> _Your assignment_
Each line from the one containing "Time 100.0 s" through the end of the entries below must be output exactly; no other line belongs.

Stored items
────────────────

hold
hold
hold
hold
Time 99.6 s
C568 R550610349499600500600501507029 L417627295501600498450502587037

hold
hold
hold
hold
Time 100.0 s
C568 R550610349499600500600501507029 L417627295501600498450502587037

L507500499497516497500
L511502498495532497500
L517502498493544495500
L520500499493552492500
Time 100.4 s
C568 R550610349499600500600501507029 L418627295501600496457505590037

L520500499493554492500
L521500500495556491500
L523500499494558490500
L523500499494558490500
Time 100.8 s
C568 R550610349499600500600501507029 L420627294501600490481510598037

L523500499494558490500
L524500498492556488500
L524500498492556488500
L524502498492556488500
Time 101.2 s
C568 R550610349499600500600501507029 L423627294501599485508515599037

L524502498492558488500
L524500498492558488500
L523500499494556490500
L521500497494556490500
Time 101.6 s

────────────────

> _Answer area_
Time 100.0 s
C568 R550610349499600500600501507029 L417627295501600498450502587037

L507500499497516497500
L511502498495532497500
L517502498493544495500
L520500499493552492500
Time 100.4 s
C568 R550610349499600500600501507029 L418627295501600496457505590037

L520500499493554492500
L521500500495556491500
L523500499494558490500
L523500499494558490500
Time 100.8 s
C568 R550610349499600500600501507029 L420627294501600490481510598037

L523500499494558490500
L524500498492556488500
L524500498492556488500
L524502498492556488500
Time 101.2 s
C568 R550610349499600500600501507029 L423627294501599485508515599037

L524502498492558488500
L524500498492558488500
L523500499494556490500
L521500497494556490500
Time 101.6 s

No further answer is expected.